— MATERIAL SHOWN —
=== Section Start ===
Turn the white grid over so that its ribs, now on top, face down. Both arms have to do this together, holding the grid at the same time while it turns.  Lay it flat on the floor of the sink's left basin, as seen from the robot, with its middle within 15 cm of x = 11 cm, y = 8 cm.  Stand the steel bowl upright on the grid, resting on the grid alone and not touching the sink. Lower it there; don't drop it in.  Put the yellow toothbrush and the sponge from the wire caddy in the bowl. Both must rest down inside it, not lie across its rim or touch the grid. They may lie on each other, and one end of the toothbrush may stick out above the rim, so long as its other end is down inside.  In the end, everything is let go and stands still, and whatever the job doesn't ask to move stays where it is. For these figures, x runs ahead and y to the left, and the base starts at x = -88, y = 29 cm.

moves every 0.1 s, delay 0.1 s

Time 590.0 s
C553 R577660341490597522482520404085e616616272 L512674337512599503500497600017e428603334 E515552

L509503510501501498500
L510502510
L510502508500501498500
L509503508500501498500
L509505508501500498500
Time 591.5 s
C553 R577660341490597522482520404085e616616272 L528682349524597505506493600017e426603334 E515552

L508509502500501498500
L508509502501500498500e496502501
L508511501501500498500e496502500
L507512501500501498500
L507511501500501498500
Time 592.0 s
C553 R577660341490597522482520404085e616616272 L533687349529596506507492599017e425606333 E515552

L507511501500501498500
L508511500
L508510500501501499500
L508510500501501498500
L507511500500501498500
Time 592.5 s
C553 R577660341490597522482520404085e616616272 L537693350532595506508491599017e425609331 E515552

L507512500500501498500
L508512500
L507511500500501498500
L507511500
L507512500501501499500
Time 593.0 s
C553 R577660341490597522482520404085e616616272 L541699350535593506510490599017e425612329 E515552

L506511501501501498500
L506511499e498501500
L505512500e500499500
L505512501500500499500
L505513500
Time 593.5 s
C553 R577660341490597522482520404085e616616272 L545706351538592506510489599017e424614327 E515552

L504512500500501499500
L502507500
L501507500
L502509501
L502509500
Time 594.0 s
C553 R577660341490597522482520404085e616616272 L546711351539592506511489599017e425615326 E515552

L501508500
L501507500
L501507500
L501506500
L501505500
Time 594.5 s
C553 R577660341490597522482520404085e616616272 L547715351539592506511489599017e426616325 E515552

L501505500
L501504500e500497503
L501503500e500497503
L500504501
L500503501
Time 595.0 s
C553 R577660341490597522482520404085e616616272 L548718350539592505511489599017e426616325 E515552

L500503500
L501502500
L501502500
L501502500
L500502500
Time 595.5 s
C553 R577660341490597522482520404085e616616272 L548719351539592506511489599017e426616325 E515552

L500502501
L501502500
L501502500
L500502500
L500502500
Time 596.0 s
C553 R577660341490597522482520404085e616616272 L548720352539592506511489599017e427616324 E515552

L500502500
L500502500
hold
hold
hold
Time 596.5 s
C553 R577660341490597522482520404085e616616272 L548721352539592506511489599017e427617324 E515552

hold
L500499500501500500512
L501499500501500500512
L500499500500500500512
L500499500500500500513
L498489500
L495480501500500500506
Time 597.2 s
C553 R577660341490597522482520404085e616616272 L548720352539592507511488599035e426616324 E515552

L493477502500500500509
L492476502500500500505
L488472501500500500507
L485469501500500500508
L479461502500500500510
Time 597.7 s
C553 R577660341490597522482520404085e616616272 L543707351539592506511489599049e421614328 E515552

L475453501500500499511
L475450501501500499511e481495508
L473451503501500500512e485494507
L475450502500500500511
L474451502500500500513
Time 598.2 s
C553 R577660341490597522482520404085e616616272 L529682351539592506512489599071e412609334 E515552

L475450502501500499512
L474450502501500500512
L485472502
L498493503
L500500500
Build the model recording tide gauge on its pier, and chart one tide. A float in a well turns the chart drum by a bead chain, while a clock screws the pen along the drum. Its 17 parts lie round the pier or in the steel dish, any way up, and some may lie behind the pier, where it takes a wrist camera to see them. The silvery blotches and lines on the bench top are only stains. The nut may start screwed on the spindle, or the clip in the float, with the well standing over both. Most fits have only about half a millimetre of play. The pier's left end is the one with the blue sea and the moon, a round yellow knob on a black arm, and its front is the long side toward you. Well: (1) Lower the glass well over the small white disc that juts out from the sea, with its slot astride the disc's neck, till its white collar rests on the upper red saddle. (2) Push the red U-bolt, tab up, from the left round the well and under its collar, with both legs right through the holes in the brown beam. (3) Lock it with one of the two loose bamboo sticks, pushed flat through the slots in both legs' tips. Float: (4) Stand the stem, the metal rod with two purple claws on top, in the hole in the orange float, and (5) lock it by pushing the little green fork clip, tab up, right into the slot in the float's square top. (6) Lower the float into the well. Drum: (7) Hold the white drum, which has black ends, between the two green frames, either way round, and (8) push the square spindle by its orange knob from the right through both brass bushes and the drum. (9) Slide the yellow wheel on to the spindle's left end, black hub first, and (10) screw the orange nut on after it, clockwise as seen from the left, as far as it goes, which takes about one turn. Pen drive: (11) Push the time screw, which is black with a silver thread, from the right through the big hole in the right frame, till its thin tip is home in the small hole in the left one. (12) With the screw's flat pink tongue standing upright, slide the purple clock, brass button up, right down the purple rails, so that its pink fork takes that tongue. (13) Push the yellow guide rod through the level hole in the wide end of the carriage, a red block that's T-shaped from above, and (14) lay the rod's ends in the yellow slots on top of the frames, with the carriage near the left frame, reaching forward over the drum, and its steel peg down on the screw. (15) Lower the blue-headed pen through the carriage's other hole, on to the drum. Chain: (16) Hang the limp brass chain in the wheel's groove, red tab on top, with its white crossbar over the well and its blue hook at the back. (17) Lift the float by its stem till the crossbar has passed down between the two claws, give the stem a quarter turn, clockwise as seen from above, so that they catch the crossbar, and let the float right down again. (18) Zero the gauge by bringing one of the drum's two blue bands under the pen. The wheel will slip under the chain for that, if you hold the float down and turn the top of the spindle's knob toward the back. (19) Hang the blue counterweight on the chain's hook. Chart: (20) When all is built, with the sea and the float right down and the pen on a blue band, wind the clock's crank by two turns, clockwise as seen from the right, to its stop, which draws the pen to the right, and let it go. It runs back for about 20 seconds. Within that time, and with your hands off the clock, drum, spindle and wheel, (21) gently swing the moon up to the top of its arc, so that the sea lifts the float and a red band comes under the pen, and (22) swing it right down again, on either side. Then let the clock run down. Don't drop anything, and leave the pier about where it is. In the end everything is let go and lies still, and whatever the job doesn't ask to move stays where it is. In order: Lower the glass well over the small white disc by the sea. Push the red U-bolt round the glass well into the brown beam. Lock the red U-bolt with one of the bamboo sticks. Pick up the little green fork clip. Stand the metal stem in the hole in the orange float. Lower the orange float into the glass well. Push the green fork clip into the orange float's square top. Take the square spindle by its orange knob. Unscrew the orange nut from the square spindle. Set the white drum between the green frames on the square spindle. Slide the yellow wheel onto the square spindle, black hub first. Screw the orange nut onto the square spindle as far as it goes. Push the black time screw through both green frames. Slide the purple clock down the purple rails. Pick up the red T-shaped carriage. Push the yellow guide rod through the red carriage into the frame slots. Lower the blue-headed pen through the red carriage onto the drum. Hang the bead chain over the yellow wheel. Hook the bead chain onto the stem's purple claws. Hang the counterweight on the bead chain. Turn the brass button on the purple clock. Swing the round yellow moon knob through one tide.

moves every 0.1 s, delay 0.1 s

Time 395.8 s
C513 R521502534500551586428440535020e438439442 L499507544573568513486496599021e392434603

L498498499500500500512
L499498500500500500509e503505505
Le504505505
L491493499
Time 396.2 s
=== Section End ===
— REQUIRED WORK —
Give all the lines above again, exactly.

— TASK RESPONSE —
Turn the white grid over so that its ribs, now on top, face down. Both arms have to do this together, holding the grid at the same time while it turns.  Lay it flat on the floor of the sink's left basin, as seen from the robot, with its middle within 15 cm of x = 11 cm, y = 8 cm.  Stand the steel bowl upright on the grid, resting on the grid alone and not touching the sink. Lower it there; don't drop it in.  Put the yellow toothbrush and the sponge from the wire caddy in the bowl. Both must rest down inside it, not lie across its rim or touch the grid. They may lie on each other, and one end of the toothbrush may stick out above the rim, so long as its other end is down inside.  In the end, everything is let go and stands still, and whatever the job doesn't ask to move stays where it is. For these figures, x runs ahead and y to the left, and the base starts at x = -88, y = 29 cm.

moves every 0.1 s, delay 0.1 s

Time 590.0 s
C553 R577660341490597522482520404085e616616272 L512674337512599503500497600017e428603334 E515552

L509503510501501498500
L510502510
L510502508500501498500
L509503508500501498500
L509505508501500498500
Time 591.5 s
C553 R577660341490597522482520404085e616616272 L528682349524597505506493600017e426603334 E515552

L508509502500501498500
L508509502501500498500e496502501
L508511501501500498500e496502500
L507512501500501498500
L507511501500501498500
Time 592.0 s
C553 R577660341490597522482520404085e616616272 L533687349529596506507492599017e425606333 E515552

L507511501500501498500
L508511500
L508510500501501499500
L508510500501501498500
L507511500500501498500
Time 592.5 s
C553 R577660341490597522482520404085e616616272 L537693350532595506508491599017e425609331 E515552

L507512500500501498500
L508512500
L507511500500501498500
L507511500
L507512500501501499500
Time 593.0 s
C553 R577660341490597522482520404085e616616272 L541699350535593506510490599017e425612329 E515552

L506511501501501498500
L506511499e498501500
L505512500e500499500
L505512501500500499500
L505513500
Time 593.5 s
C553 R577660341490597522482520404085e616616272 L545706351538592506510489599017e424614327 E515552

L504512500500501499500
L502507500
L501507500
L502509501
L502509500
Time 594.0 s
C553 R577660341490597522482520404085e616616272 L546711351539592506511489599017e425615326 E515552

L501508500
L501507500
L501507500
L501506500
L501505500
Time 594.5 s
C553 R577660341490597522482520404085e616616272 L547715351539592506511489599017e426616325 E515552

L501505500
L501504500e500497503
L501503500e500497503
L500504501
L500503501
Time 595.0 s
C553 R577660341490597522482520404085e616616272 L548718350539592505511489599017e426616325 E515552

L500503500
L501502500
L501502500
L501502500
L500502500
Time 595.5 s
C553 R577660341490597522482520404085e616616272 L548719351539592506511489599017e426616325 E515552

L500502501
L501502500
L501502500
L500502500
L500502500
Time 596.0 s
C553 R577660341490597522482520404085e616616272 L548720352539592506511489599017e427616324 E515552

L500502500
L500502500
hold
hold
hold
Time 596.5 s
C553 R577660341490597522482520404085e616616272 L548721352539592506511489599017e427617324 E515552

hold
L500499500501500500512
L501499500501500500512
L500499500500500500512
L500499500500500500513
L498489500
L495480501500500500506
Time 597.2 s
C553 R577660341490597522482520404085e616616272 L548720352539592507511488599035e426616324 E515552

L493477502500500500509
L492476502500500500505
L488472501500500500507
L485469501500500500508
L479461502500500500510
Time 597.7 s
C553 R577660341490597522482520404085e616616272 L543707351539592506511489599049e421614328 E515552

L475453501500500499511
L475450501501500499511e481495508
L473451503501500500512e485494507
L475450502500500500511
L474451502500500500513
Time 598.2 s
C553 R577660341490597522482520404085e616616272 L529682351539592506512489599071e412609334 E515552

L475450502501500499512
L474450502501500500512
L485472502
L498493503
L500500500
Build the model recording tide gauge on its pier, and chart one tide. A float in a well turns the chart drum by a bead chain, while a clock screws the pen along the drum. Its 17 parts lie round the pier or in the steel dish, any way up, and some may lie behind the pier, where it takes a wrist camera to see them. The silvery blotches and lines on the bench top are only stains. The nut may start screwed on the spindle, or the clip in the float, with the well standing over both. Most fits have only about half a millimetre of play. The pier's left end is the one with the blue sea and the moon, a round yellow knob on a black arm, and its front is the long side toward you. Well: (1) Lower the glass well over the small white disc that juts out from the sea, with its slot astride the disc's neck, till its white collar rests on the upper red saddle. (2) Push the red U-bolt, tab up, from the left round the well and under its collar, with both legs right through the holes in the brown beam. (3) Lock it with one of the two loose bamboo sticks, pushed flat through the slots in both legs' tips. Float: (4) Stand the stem, the metal rod with two purple claws on top, in the hole in the orange float, and (5) lock it by pushing the little green fork clip, tab up, right into the slot in the float's square top. (6) Lower the float into the well. Drum: (7) Hold the white drum, which has black ends, between the two green frames, either way round, and (8) push the square spindle by its orange knob from the right through both brass bushes and the drum. (9) Slide the yellow wheel on to the spindle's left end, black hub first, and (10) screw the orange nut on after it, clockwise as seen from the left, as far as it goes, which takes about one turn. Pen drive: (11) Push the time screw, which is black with a silver thread, from the right through the big hole in the right frame, till its thin tip is home in the small hole in the left one. (12) With the screw's flat pink tongue standing upright, slide the purple clock, brass button up, right down the purple rails, so that its pink fork takes that tongue. (13) Push the yellow guide rod through the level hole in the wide end of the carriage, a red block that's T-shaped from above, and (14) lay the rod's ends in the yellow slots on top of the frames, with the carriage near the left frame, reaching forward over the drum, and its steel peg down on the screw. (15) Lower the blue-headed pen through the carriage's other hole, on to the drum. Chain: (16) Hang the limp brass chain in the wheel's groove, red tab on top, with its white crossbar over the well and its blue hook at the back. (17) Lift the float by its stem till the crossbar has passed down between the two claws, give the stem a quarter turn, clockwise as seen from above, so that they catch the crossbar, and let the float right down again. (18) Zero the gauge by bringing one of the drum's two blue bands under the pen. The wheel will slip under the chain for that, if you hold the float down and turn the top of the spindle's knob toward the back. (19) Hang the blue counterweight on the chain's hook. Chart: (20) When all is built, with the sea and the float right down and the pen on a blue band, wind the clock's crank by two turns, clockwise as seen from the right, to its stop, which draws the pen to the right, and let it go. It runs back for about 20 seconds. Within that time, and with your hands off the clock, drum, spindle and wheel, (21) gently swing the moon up to the top of its arc, so that the sea lifts the float and a red band comes under the pen, and (22) swing it right down again, on either side. Then let the clock run down. Don't drop anything, and leave the pier about where it is. In the end everything is let go and lies still, and whatever the job doesn't ask to move stays where it is. In order: Lower the glass well over the small white disc by the sea. Push the red U-bolt round the glass well into the brown beam. Lock the red U-bolt with one of the bamboo sticks. Pick up the little green fork clip. Stand the metal stem in the hole in the orange float. Lower the orange float into the glass well. Push the green fork clip into the orange float's square top. Take the square spindle by its orange knob. Unscrew the orange nut from the square spindle. Set the white drum between the green frames on the square spindle. Slide the yellow wheel onto the square spindle, black hub first. Screw the orange nut onto the square spindle as far as it goes. Push the black time screw through both green frames. Slide the purple clock down the purple rails. Pick up the red T-shaped carriage. Push the yellow guide rod through the red carriage into the frame slots. Lower the blue-headed pen through the red carriage onto the drum. Hang the bead chain over the yellow wheel. Hook the bead chain onto the stem's purple claws. Hang the counterweight on the bead chain. Turn the brass button on the purple clock. Swing the round yellow moon knob through one tide.

moves every 0.1 s, delay 0.1 s

Time 395.8 s
C513 R521502534500551586428440535020e438439442 L499507544573568513486496599021e392434603

L498498499500500500512
L499498500500500500509e503505505
Le504505505
L491493499
Time 396.2 s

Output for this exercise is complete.